Pension Funds to Face Regulatory Changes under New Mansion House Accord
UK Chancellor Rachel Reeves is scheduled to unveil new proposals on Tuesday that will require large pension funds to invest as much as £50 billion in private assets. This initiative will be enforced if funds do not meet the voluntary objectives outlined in a forthcoming “Mansion House accord.”
Government’s Legislative Framework
According to Treasury officials, legislation will be introduced later this year to empower ministers to act should these voluntary targets fail to yield the desired outcomes.
New Investments Pledged
In a concurrent announcement, 17 of the UK’s largest pension funds have committed to invest at least 10% of their assets in private markets by 2030, with a significant portion aimed at domestic investments.
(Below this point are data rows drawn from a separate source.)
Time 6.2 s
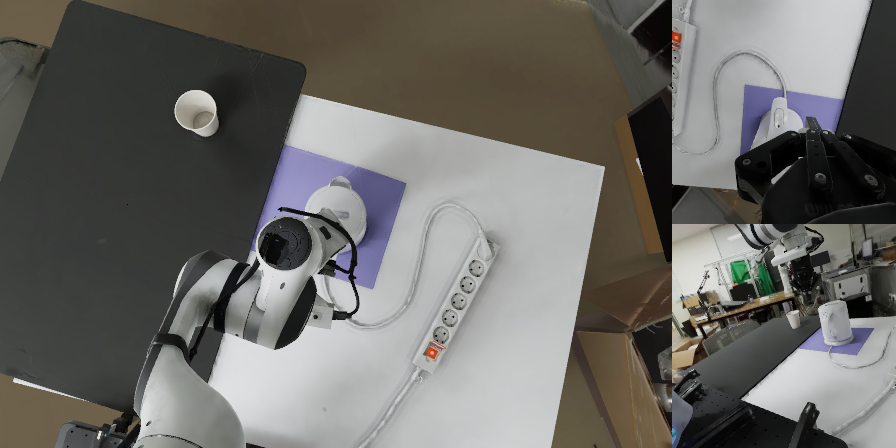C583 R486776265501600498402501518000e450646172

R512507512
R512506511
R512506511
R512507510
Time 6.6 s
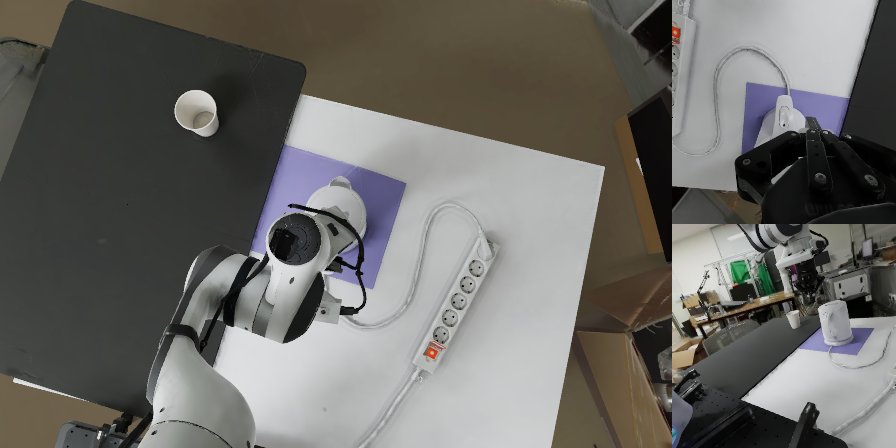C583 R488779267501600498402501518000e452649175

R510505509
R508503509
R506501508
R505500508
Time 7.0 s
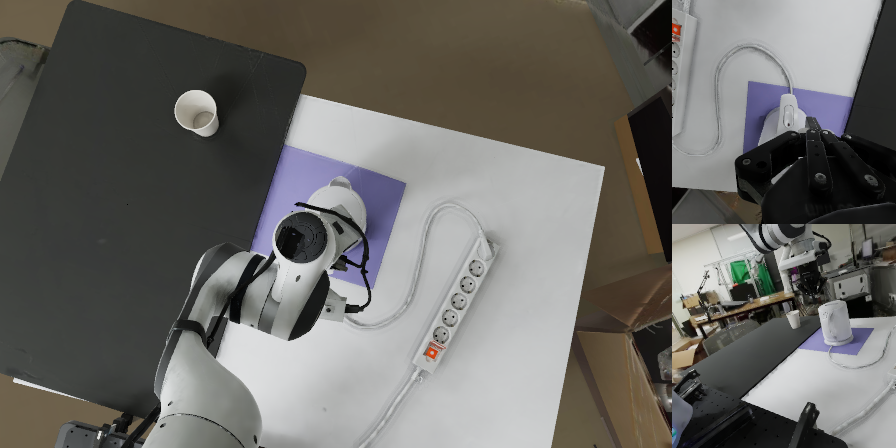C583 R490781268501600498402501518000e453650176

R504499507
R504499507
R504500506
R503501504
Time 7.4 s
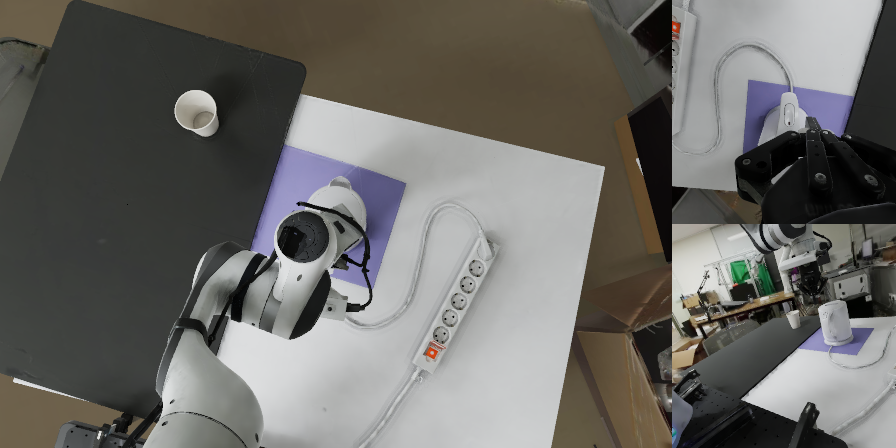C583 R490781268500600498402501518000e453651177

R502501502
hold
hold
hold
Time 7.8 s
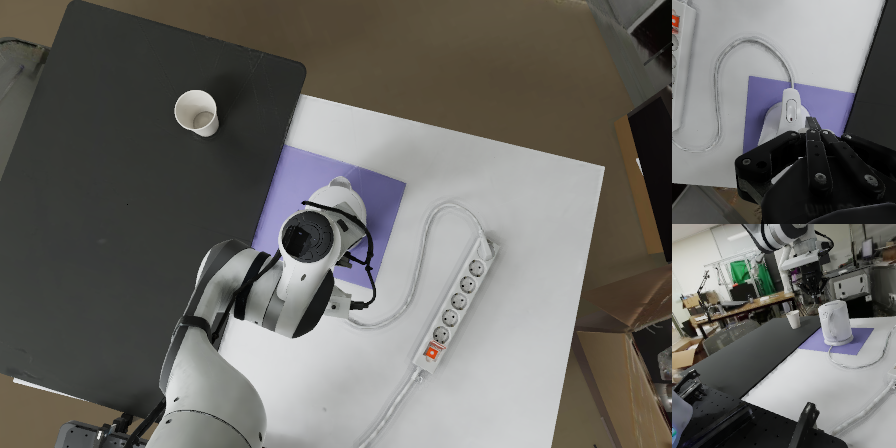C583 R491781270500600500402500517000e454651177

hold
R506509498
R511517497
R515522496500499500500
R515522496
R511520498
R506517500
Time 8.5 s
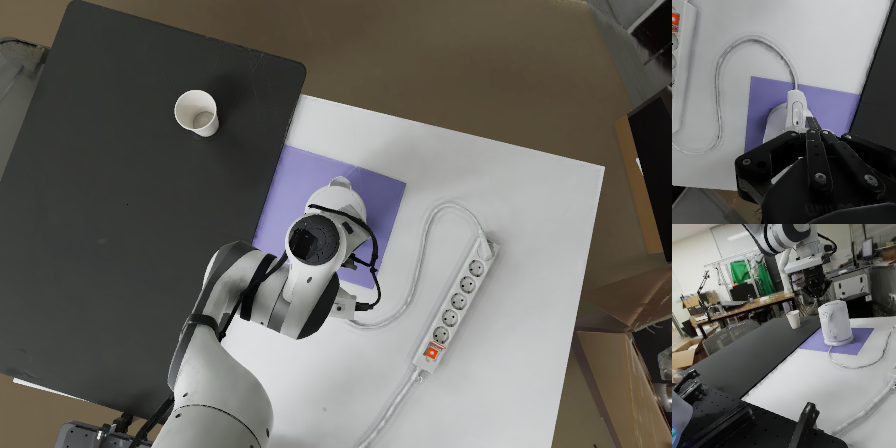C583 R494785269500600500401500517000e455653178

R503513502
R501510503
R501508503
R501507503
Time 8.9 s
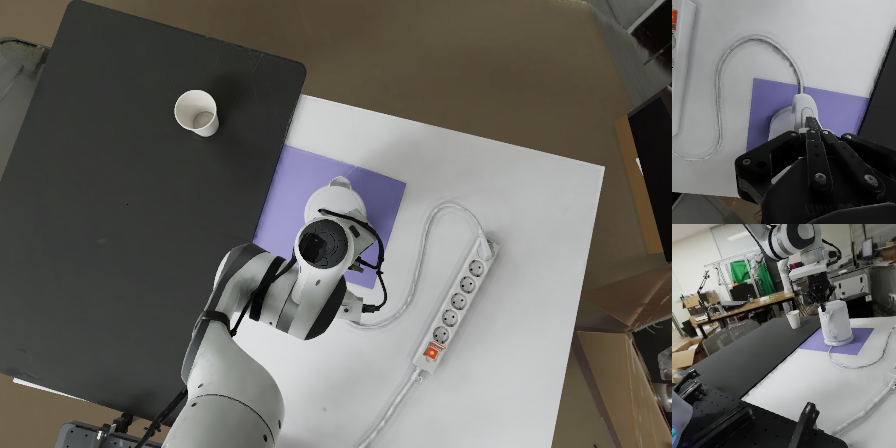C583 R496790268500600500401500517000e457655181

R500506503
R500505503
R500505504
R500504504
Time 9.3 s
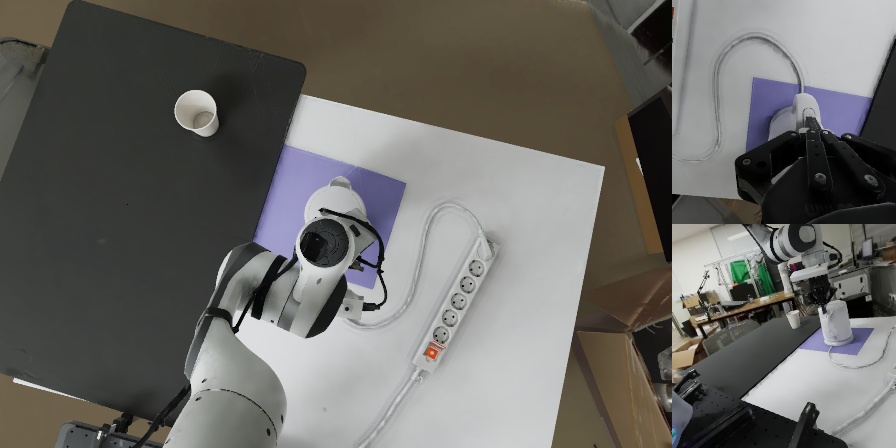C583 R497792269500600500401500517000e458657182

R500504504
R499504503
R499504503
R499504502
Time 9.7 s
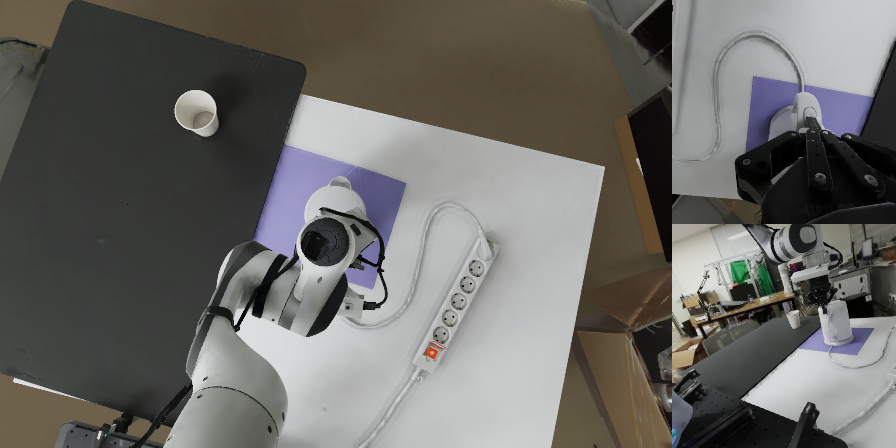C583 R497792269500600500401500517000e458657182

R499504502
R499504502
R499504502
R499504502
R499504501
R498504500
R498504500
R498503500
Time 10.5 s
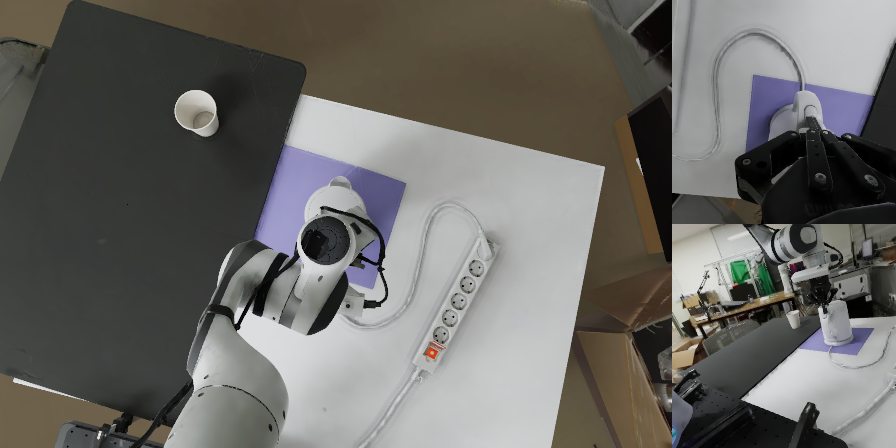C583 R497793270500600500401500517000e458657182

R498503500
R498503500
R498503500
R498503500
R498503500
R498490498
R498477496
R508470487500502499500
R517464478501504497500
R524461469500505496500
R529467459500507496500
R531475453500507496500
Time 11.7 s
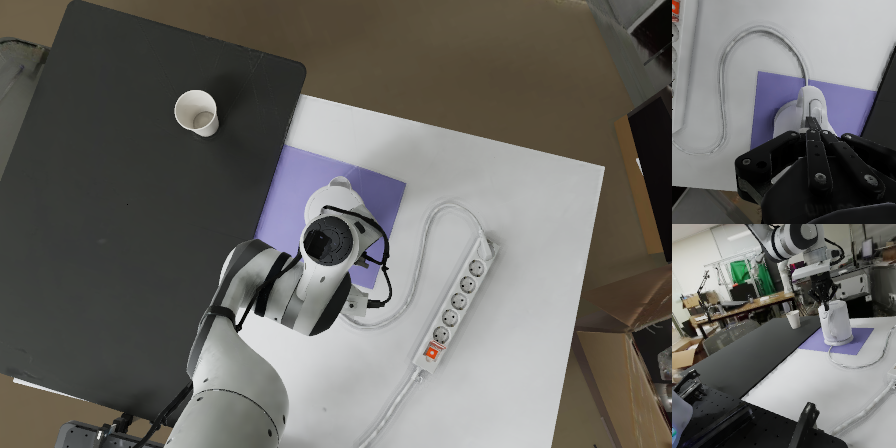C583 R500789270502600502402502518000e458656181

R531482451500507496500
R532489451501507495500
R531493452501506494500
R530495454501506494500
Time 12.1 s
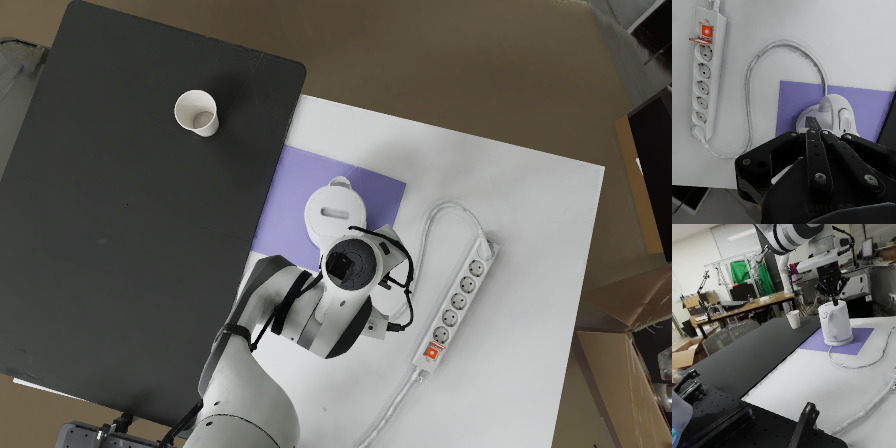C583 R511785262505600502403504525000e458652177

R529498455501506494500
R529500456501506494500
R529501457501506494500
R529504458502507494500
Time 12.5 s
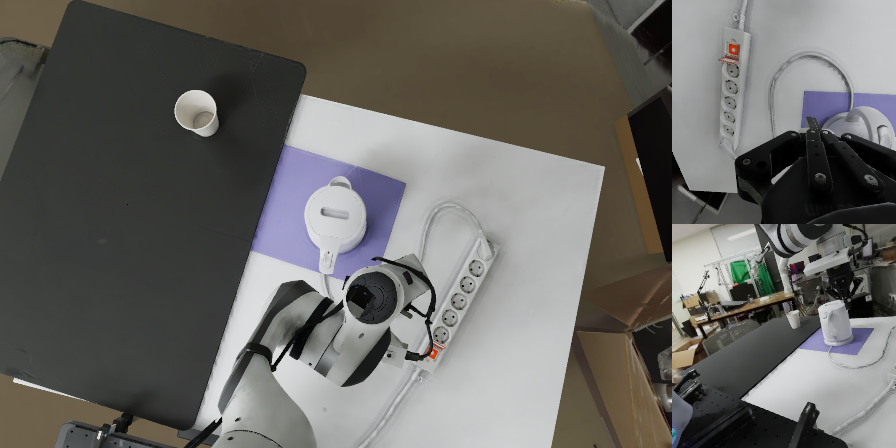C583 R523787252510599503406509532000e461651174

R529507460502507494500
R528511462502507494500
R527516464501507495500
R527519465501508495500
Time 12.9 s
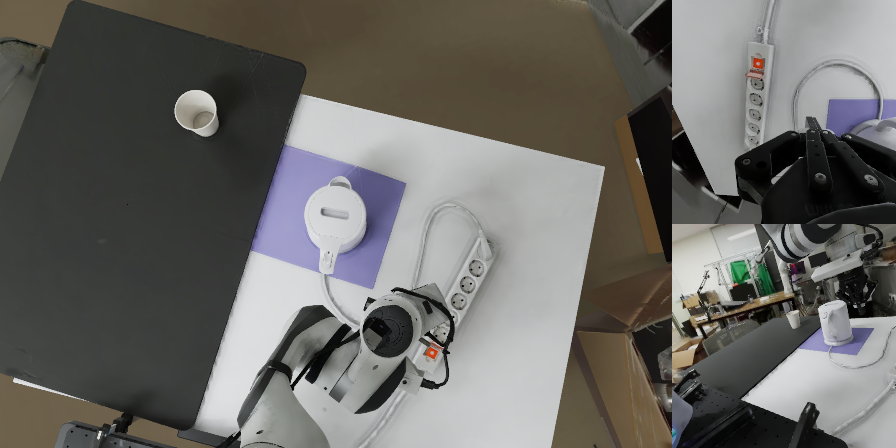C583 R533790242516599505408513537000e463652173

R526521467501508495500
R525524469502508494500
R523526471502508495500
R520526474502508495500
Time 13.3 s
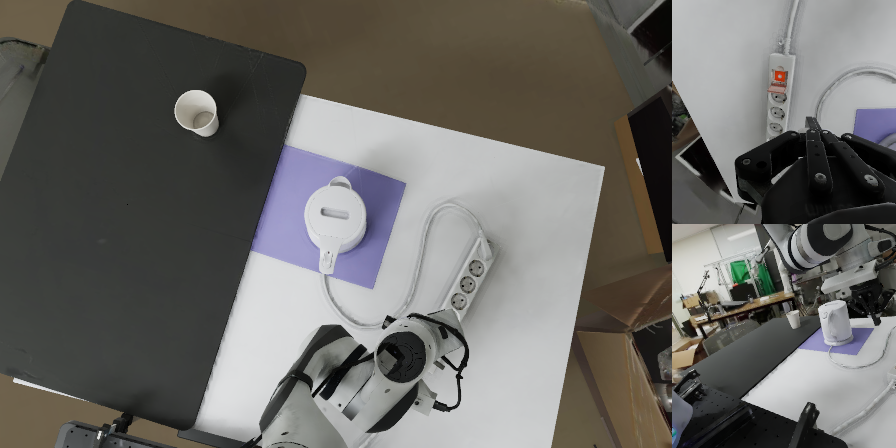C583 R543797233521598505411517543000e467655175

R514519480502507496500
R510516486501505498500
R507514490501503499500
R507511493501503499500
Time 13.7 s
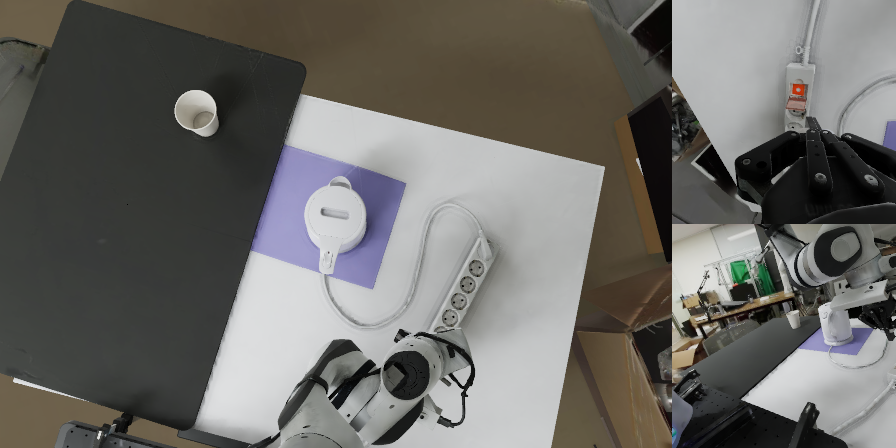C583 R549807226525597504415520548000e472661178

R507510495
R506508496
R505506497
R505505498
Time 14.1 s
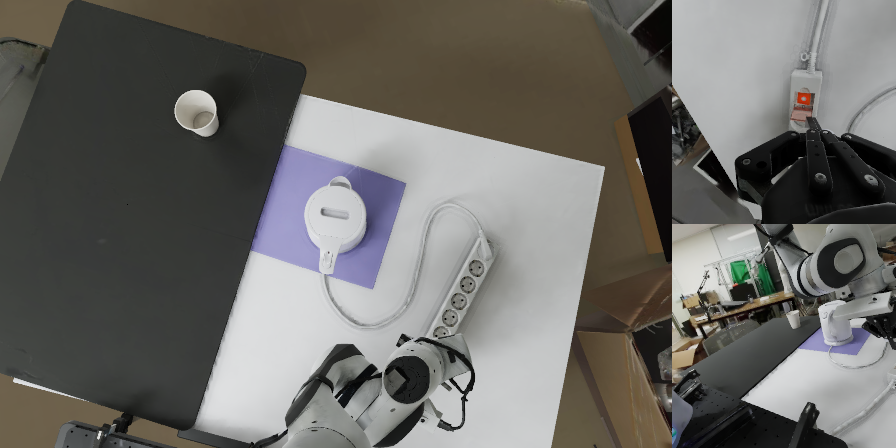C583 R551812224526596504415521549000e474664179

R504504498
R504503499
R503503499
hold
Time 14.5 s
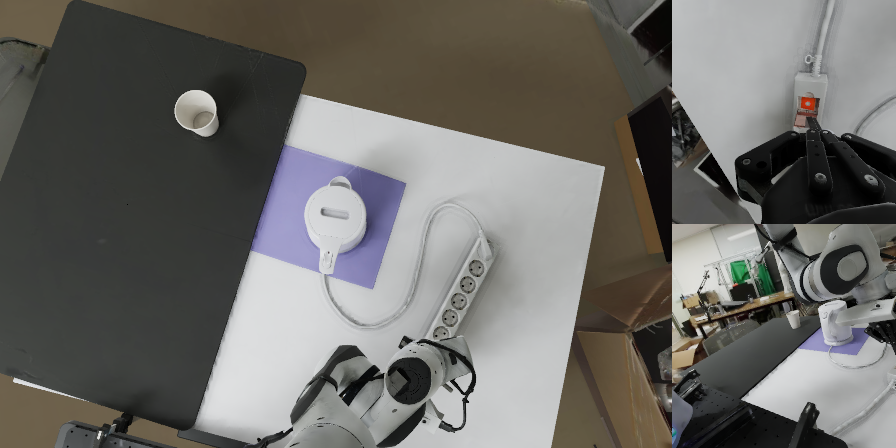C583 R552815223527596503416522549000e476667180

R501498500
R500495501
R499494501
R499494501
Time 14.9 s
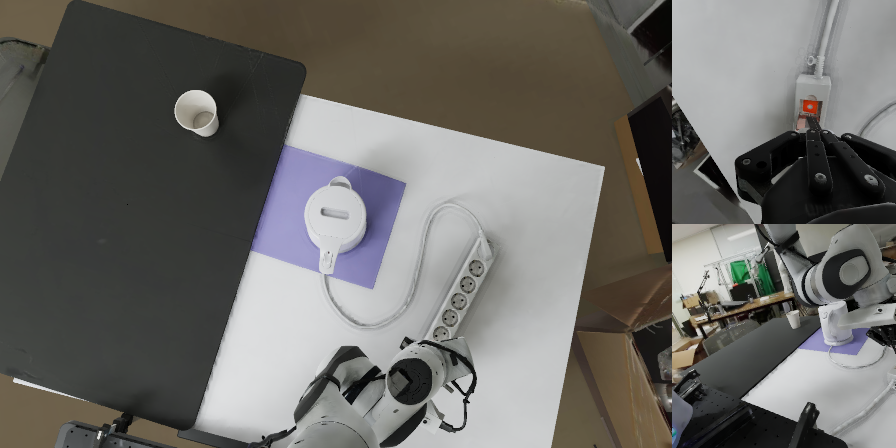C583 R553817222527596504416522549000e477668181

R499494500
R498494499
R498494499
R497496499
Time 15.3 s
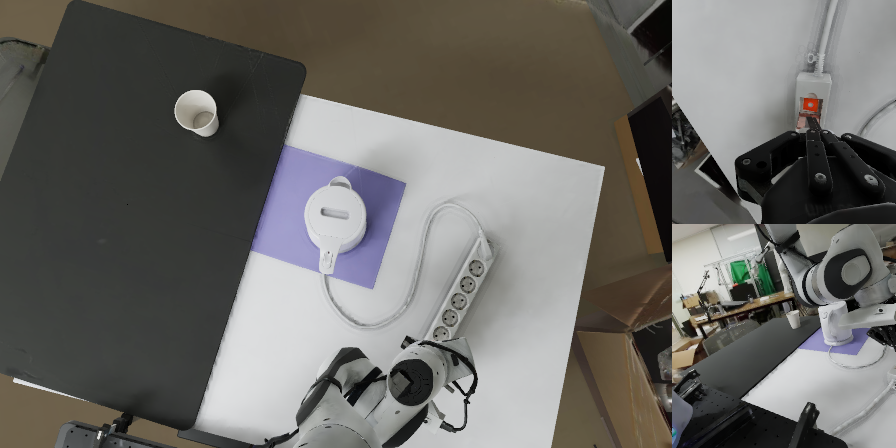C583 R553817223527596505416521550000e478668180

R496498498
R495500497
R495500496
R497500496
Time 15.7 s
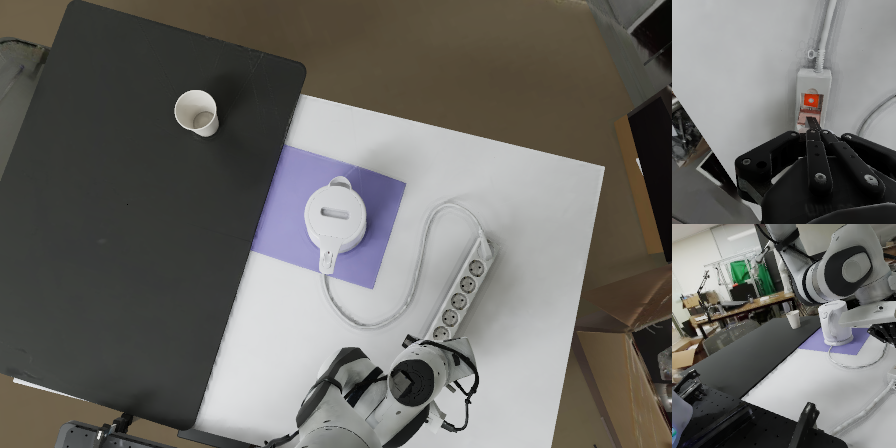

Background of the Mansion House Accord
This latest agreement follows an earlier compact initiated by former Conservative Chancellor Jeremy Hunt in 2023, which involved 11 pension funds pledging to allocate up to 5% of their portfolios to private equity by the end of the decade.
Monitoring and Accountability
The Treasury has indicated that the progress of this new commitment will be closely monitored. Key measures to enhance the effectiveness of the accord are anticipated in the upcoming final report of the pensions investment review.
Industry Reactions
While some, like Shadow Chancellor Mel Stride, criticize the plans as desperate measures, Treasury officials maintain that ensuring pension funds honor their commitments is crucial for generating improved returns for savers and injecting £25 billion into the UK economy by 2030.
Optimism for Increased Investment
Alastair King, Lord Mayor of the City of London, expressed optimism regarding the agreement, noting that it includes various asset classes such as infrastructure and private equity. He believes this could draw international investments into UK projects.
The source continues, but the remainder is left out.